The girl shrugged her shoulders. "Madame la Maréchale's supper-parties are very amusing," she replied familiarly in her fluent but strangely accented German. "Little suppers—very amusing, very discreet. Mademoiselle will amuse herself to-night ... oh, she may be sure she will amuse herself royally!" She paused on the word with an odious smile, then pursued familiarly: "The great thing is that mademoiselle should be beautiful. Voyons, we must off with this cloak. Will mademoiselle sit down? Oh, how lovely is mademoiselle's figure! but her hair—mademoiselle forgives?—her hair done in despite of all sense!"
Sidonia had felt it before she had the certainty into what a trap she had walked. Now she knew; and with the clearness of her conviction, she also knew what she had to do. She sat down silently, as bidden; and, while the distasteful touch of the Maréchale's maid played in her hair, made a steady inventory of the room. There was no door but the one leading back into the boudoir; great windows were curtained away behind the dressing-table.
"Oh, how much better is mademoiselle like this!" cried Bettine, falling back to admire her work.
Sidonia gave her own reflection an anxious scrutiny. One word, one look, one sign of weakness, and her hastily formed plan might be frustrated.... Beyond that possibility was the horror upon which she could not look, ... upon which she would never look! For, at the worst, there was still a refuge. The fiddler's words—"The release of a clean, proud soul—that is joy!" came to her ever and again as upon a strain of his own music, and ever with fresh strength and comfort.
"Oh, how beautiful is mademoiselle!" cried Bettine again, this time with genuine enthusiasm. "Positively, it is flames she has in her glance, and no rouge could beat me the colour of those cheeks."
"Bettine...!" rose the Maréchale's silver voice from the next room; and Sidonia, flinging herself into her part with the instinct of the defenceless, smiled gaily on the girl as she bade her go.
"Mademoiselle will not forget 'tis I who has adorned her—when she is in power?" insinuated the Maréchale's maid.
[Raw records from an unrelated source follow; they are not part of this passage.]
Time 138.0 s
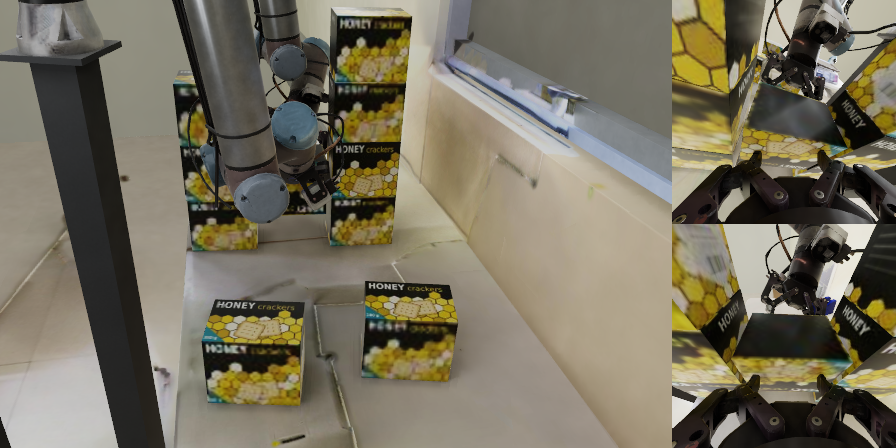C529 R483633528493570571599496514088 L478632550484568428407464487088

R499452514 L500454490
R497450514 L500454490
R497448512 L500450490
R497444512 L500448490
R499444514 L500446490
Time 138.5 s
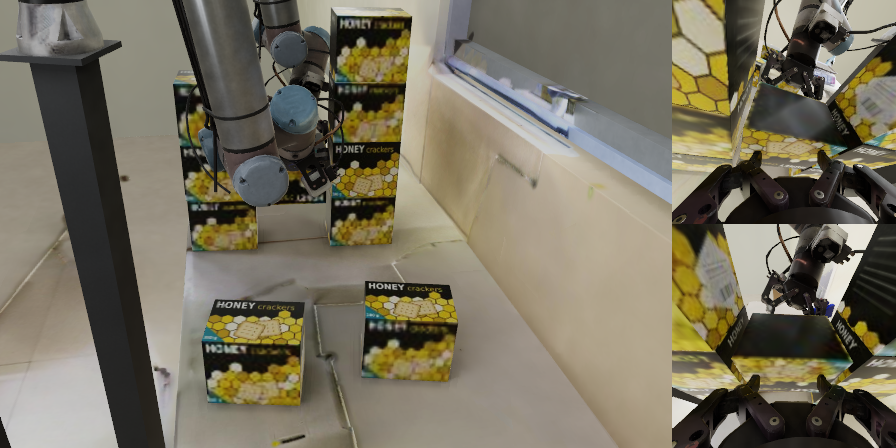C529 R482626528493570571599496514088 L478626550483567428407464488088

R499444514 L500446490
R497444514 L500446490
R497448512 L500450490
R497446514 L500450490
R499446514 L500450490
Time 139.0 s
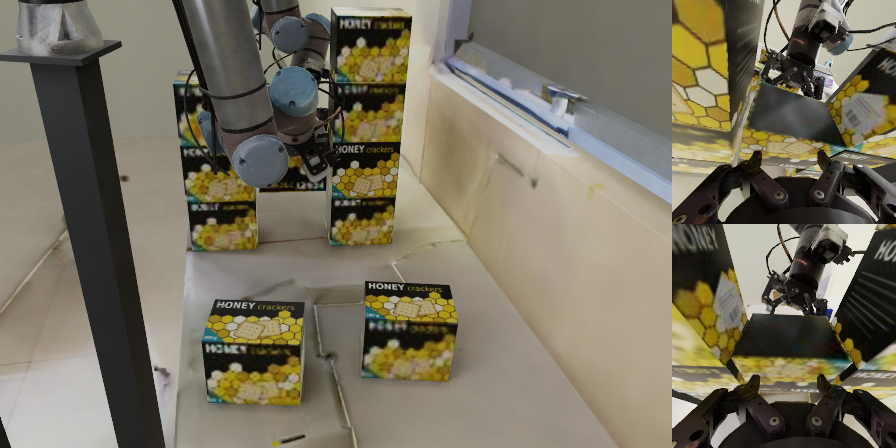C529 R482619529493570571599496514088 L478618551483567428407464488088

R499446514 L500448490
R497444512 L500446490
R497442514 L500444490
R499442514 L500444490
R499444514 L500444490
"I shall not forget," said Sidonia between her teeth. She seized the handle of the door as it closed between them: fortunately the Maréchale liked discreet hinges, and Sidonia was able, noiselessly, to draw it the necessary fraction of an inch apart that she might listen. There was not a tremor in her hands; she held her breath lest a rustle of silk should betray her. The strong spirit rises to the great situation.
There was whispering within. The ear of the heiress of Wellenshausen had been trained in forest glades, full of the small sounds of lesser lives. She caught a word here, a word there.
"... The note ... in his Majesty's own hands.... Thou hast well understood, my girl?"